Reproducible example

import polars as pl
from torch.utils.data import DataLoader, Dataset

class DummyDataset(Dataset):
    def __init__(self):
        table = {
            "class": ["dog", "cat", "cat", "cat"],
            "path": ["0.png", "1.png", "2.png", "3.png"]
        }
        self.df = pl.DataFrame(table)

    def __getitem__(self, idx: int) -> str:
        file_name = f"{idx}.png"
        sub_df = self.df.filter(pl.col("path") == file_name)
        return sub_df["class"].to_list()[0]

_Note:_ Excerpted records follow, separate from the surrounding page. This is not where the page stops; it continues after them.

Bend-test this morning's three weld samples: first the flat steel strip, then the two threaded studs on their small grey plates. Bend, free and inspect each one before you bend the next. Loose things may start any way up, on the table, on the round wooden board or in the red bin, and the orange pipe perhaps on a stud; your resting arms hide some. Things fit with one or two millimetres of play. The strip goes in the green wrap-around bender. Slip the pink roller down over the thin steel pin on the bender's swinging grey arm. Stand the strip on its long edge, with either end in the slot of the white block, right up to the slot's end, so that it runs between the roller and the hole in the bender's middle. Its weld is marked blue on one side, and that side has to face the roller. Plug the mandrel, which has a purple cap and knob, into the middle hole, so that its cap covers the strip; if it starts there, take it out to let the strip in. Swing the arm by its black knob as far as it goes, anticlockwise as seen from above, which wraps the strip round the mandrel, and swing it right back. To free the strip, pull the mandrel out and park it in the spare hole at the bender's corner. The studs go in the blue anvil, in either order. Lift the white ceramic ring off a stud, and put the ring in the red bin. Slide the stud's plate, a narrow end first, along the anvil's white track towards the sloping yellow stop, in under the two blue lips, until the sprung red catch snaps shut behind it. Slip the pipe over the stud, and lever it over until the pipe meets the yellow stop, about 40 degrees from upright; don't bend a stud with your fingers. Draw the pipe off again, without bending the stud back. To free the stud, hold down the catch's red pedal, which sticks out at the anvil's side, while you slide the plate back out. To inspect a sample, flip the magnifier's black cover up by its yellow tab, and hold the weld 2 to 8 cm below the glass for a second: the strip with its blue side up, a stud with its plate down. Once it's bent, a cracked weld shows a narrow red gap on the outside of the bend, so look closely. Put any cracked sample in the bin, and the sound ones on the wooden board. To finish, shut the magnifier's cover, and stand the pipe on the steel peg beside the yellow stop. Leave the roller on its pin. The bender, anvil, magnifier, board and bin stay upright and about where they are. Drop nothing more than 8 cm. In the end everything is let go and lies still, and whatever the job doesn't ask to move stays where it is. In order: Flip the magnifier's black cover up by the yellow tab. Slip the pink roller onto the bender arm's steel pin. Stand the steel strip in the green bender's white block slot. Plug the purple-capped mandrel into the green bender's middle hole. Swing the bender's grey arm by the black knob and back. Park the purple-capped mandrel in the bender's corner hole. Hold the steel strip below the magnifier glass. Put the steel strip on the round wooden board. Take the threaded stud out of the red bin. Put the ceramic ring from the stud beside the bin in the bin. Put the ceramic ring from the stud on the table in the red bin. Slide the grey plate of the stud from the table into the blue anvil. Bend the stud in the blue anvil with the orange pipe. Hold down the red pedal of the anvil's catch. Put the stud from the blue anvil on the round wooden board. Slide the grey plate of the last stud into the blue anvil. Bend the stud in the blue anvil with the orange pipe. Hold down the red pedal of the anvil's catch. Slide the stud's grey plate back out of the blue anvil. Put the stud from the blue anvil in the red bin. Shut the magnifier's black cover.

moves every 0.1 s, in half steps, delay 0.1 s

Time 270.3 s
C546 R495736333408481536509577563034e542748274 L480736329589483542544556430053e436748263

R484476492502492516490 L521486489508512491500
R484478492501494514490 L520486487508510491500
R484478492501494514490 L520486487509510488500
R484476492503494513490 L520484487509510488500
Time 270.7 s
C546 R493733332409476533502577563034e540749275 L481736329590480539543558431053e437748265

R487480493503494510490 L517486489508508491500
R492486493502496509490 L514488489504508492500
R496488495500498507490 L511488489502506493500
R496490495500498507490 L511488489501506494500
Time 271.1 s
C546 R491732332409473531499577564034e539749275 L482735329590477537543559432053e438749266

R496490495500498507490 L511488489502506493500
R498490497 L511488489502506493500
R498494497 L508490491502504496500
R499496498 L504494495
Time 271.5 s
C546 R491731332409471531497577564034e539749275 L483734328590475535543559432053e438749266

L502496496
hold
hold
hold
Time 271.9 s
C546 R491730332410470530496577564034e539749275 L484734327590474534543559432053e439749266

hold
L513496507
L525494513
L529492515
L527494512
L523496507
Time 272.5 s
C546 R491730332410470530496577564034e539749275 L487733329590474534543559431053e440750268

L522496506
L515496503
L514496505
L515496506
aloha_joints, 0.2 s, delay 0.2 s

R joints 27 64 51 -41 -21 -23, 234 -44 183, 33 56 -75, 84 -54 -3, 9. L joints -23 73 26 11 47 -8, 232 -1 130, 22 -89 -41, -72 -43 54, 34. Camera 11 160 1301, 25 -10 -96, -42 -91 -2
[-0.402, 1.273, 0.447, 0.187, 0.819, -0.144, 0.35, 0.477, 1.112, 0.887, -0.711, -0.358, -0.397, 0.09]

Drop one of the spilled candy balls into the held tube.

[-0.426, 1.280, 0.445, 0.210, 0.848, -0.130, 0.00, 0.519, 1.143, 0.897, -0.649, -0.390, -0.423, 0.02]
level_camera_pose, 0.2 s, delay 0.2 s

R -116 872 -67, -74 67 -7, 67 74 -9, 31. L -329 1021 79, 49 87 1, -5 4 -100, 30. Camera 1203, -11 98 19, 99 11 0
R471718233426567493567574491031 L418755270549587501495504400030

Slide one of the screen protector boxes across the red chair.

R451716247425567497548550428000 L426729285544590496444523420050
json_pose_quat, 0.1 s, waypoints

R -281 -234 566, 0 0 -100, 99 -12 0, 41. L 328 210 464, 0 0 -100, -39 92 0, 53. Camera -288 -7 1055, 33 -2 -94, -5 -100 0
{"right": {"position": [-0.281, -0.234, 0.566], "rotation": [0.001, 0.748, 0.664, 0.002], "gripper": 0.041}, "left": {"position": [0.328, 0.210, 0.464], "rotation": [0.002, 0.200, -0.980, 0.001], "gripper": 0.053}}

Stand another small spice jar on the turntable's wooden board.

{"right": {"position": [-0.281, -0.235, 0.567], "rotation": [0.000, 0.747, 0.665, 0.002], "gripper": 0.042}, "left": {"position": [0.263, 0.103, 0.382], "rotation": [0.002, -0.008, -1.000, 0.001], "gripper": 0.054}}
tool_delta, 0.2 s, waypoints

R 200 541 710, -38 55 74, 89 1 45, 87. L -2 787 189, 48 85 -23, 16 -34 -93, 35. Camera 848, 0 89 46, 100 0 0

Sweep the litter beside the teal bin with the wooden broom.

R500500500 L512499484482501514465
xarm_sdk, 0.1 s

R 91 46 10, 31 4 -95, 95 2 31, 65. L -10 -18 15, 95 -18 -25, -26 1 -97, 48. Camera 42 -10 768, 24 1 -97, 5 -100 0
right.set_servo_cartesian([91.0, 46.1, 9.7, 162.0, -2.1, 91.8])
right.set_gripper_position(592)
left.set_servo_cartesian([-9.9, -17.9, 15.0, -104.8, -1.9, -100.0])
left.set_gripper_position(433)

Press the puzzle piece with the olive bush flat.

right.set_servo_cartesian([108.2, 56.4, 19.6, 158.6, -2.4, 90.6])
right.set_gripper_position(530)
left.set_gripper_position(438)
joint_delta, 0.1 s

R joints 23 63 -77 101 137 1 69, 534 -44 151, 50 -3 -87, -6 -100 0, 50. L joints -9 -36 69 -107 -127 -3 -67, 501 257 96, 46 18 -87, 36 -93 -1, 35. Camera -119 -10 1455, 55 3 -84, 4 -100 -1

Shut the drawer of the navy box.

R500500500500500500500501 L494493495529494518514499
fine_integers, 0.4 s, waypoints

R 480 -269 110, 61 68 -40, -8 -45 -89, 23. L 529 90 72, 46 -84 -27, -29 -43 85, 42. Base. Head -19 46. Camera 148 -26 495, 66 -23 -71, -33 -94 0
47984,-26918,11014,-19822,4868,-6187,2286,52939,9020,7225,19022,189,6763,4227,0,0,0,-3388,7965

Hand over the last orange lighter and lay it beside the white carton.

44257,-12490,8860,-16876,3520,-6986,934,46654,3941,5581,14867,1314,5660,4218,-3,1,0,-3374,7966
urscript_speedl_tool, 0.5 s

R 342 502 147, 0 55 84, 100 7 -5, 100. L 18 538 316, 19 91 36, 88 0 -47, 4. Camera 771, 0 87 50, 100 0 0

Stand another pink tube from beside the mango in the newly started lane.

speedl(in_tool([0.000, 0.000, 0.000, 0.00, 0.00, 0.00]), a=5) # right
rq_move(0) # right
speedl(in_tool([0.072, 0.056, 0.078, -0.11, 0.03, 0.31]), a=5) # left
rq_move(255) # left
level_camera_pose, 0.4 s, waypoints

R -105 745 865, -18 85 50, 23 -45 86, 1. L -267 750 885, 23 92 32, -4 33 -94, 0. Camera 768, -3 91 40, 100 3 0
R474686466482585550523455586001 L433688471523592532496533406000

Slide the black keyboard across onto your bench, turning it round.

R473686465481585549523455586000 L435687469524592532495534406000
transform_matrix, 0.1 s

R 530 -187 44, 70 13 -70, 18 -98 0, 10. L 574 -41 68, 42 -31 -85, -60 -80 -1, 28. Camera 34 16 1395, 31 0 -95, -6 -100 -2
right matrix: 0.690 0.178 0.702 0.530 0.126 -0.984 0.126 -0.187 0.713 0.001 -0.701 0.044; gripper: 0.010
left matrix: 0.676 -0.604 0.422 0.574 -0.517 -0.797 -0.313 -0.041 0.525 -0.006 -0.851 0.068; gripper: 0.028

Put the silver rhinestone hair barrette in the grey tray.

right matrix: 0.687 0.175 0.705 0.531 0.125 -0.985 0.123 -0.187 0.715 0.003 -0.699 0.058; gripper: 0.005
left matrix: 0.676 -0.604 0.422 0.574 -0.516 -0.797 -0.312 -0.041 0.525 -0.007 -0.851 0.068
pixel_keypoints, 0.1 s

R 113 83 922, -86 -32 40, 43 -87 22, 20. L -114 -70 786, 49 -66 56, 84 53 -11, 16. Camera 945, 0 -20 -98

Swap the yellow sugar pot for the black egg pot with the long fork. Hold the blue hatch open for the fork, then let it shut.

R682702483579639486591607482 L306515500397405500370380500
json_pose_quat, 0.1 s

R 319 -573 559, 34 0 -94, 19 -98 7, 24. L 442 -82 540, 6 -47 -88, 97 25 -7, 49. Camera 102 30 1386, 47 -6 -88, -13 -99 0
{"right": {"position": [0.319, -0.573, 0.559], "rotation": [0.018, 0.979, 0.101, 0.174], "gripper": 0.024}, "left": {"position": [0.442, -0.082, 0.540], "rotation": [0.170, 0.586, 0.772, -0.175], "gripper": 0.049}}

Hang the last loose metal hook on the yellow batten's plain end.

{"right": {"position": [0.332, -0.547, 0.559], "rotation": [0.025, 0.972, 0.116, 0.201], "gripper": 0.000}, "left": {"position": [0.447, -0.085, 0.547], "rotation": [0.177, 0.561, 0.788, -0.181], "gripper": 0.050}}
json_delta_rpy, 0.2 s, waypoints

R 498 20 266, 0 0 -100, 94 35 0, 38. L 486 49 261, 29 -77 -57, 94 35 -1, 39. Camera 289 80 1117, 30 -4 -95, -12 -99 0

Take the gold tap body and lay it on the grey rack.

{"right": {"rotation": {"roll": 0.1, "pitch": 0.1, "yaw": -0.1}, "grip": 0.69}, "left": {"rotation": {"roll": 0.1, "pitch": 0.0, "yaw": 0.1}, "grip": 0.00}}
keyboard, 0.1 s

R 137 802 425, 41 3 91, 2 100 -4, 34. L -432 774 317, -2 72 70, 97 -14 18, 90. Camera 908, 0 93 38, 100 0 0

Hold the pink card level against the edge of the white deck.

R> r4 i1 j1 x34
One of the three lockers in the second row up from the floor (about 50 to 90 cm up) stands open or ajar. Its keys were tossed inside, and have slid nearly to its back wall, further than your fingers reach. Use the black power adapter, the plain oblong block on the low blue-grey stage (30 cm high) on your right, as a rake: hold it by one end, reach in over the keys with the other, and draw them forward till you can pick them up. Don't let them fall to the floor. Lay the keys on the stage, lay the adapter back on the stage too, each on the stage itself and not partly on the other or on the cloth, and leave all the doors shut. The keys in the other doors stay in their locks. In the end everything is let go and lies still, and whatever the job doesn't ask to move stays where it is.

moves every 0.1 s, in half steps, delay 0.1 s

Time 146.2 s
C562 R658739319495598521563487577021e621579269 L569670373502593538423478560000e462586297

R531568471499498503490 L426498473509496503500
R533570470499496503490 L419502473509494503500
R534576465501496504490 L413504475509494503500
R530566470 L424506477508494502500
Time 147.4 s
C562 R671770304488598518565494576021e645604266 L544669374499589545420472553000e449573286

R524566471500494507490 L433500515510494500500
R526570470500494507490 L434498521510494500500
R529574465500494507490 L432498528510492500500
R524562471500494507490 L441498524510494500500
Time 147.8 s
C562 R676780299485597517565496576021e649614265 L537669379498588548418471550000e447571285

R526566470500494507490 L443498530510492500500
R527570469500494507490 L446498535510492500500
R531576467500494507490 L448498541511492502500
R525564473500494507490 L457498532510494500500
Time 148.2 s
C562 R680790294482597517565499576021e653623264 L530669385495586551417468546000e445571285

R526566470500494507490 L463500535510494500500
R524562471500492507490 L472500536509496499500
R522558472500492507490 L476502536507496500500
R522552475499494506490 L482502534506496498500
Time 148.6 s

    def __len__(self) -> int:
        return len(self.df)

dataset = DummyDataset()

# This works fine
for cls in dataset:
    print(cls)

loader_0_workers = DataLoader(dataset, num_workers=0, batch_size=1)
loader_2_workers = DataLoader(dataset, num_workers=2, batch_size=1)

# This works as well
for cls in loader_0_workers:
    print(cls)

# This hangs
for cls in loader_2_workers:
    print(cls)

Log output

dataframe filtered
dataframe filtered
dataframe filtered
dataframe filtered
dataframe filtered
dataframe filtered
dataframe filtered
dataframe filtered
dataframe filtered
Traceback (most recent call last):
  File "/home/martin/polars/example.py", line 37, in <module>
    for cls in loader_2_workers:
  File "/home/martin/miniconda3/envs/pl/lib/python3.10/site-packages/torch/utils/data/dataloader.py", line 631, in __next__
    data = self._next_data()
  File "/home/martin/miniconda3/envs/pl/lib/python3.10/site-packages/torch/utils/data/dataloader.py", line 1329, in _next_data
    idx, data = self._get_data()
  File "/home/martin/miniconda3/envs/pl/lib/python3.10/site-packages/torch/utils/data/dataloader.py", line 1295, in _get_data
    success, data = self._try_get_data()
  File "/home/martin/miniconda3/envs/pl/lib/python3.10/site-packages/torch/utils/data/dataloader.py", line 1133, in _try_get_data
    data = self._data_queue.get(timeout=timeout)
  File "/home/martin/miniconda3/envs/pl/lib/python3.10/multiprocessing/queues.py", line 113, in get
    if not self._poll(timeout):
  File "/home/martin/miniconda3/envs/pl/lib/python3.10/multiprocessing/connection.py", line 257, in poll
    return self._poll(timeout)
  File "/home/martin/miniconda3/envs/pl/lib/python3.10/multiprocessing/connection.py", line 424, in _poll
    r = wait([self], timeout)
  File "/home/martin/miniconda3/envs/pl/lib/python3.10/multiprocessing/connection.py", line 931, in wait
    ready = selector.select(timeout)
  File "/home/martin/miniconda3/envs/pl/lib/python3.10/selectors.py", line 416, in select
    fd_event_list = self._selector.poll(timeout)
KeyboardInterrupt

Issue description

When polars.DataFrame is used inside torch.utils.data.DataLoader with num_workers set to a non-zero value, the DataFrame.filter method freezes.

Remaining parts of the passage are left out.